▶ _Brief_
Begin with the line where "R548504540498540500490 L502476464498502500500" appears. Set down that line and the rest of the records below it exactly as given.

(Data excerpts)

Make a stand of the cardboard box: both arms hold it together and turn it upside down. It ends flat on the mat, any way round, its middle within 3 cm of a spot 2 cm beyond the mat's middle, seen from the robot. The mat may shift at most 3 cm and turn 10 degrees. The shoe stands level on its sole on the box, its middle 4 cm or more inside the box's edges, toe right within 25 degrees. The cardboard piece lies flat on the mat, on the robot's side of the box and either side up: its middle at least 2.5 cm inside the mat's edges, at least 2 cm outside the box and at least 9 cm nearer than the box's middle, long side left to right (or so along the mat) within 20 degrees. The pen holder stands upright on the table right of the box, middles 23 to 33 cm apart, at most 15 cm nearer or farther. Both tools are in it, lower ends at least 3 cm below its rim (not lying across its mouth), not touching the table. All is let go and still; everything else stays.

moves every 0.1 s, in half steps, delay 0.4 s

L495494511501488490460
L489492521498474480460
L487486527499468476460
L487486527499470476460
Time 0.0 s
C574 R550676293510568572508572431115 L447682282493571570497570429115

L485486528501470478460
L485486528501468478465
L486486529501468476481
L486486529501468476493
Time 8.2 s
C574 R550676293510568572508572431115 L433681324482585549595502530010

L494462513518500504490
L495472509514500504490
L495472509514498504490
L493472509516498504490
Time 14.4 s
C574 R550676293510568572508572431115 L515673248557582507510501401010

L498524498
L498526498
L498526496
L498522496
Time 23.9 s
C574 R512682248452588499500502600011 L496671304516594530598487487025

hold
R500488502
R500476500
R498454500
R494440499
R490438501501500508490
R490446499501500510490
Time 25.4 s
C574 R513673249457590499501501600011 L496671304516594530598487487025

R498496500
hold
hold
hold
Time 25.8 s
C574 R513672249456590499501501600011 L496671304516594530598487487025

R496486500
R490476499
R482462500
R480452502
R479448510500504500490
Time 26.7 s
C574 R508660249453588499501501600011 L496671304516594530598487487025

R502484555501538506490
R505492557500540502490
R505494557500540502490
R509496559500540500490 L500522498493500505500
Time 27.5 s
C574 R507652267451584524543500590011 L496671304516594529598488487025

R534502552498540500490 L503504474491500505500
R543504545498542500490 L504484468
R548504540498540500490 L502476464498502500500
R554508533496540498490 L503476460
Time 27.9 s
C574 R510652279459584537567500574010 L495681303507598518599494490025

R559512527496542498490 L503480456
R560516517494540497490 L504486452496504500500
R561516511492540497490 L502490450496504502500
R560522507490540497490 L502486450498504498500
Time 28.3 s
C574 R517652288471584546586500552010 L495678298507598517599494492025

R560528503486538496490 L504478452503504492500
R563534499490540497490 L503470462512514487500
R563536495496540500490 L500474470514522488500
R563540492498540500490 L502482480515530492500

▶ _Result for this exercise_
R548504540498540500490 L502476464498502500500
R554508533496540498490 L503476460
Time 27.9 s
C574 R510652279459584537567500574010 L495681303507598518599494490025

R559512527496542498490 L503480456
R560516517494540497490 L504486452496504500500
R561516511492540497490 L502490450496504502500
R560522507490540497490 L502486450498504498500
Time 28.3 s
C574 R517652288471584546586500552010 L495678298507598517599494492025

R560528503486538496490 L504478452503504492500
R563534499490540497490 L503470462512514487500
R563536495496540500490 L500474470514522488500
R563540492498540500490 L502482480515530492500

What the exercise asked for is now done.